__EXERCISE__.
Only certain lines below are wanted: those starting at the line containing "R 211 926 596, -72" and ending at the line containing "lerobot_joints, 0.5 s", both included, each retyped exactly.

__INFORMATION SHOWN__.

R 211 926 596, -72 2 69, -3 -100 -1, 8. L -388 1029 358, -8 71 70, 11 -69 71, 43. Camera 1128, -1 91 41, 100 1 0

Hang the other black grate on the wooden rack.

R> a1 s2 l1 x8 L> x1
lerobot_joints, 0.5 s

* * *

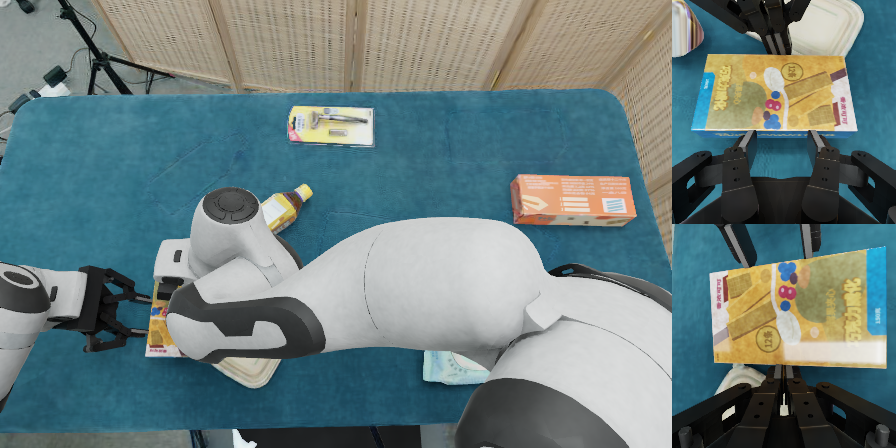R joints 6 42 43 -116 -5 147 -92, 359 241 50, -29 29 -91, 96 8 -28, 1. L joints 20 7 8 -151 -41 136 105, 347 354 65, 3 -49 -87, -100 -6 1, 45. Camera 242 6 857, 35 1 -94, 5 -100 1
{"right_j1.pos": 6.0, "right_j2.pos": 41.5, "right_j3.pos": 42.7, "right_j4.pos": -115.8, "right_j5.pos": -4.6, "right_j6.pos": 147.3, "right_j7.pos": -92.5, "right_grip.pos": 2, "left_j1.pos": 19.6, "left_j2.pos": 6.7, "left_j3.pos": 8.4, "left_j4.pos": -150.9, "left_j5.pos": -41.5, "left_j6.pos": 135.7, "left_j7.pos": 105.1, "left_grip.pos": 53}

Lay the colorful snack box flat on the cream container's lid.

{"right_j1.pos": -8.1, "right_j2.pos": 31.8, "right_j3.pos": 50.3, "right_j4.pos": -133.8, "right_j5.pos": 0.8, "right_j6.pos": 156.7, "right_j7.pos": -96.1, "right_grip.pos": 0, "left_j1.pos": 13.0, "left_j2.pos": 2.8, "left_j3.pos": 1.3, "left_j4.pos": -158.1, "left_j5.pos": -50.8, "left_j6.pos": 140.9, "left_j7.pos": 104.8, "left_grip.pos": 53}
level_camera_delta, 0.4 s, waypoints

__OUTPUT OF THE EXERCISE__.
R 211 926 596, -72 2 69, -3 -100 -1, 8. L -388 1029 358, -8 71 70, 11 -69 71, 43. Camera 1128, -1 91 41, 100 1 0

Hang the other black grate on the wooden rack.

R> a1 s2 l1 x8 L> x1
lerobot_joints, 0.5 s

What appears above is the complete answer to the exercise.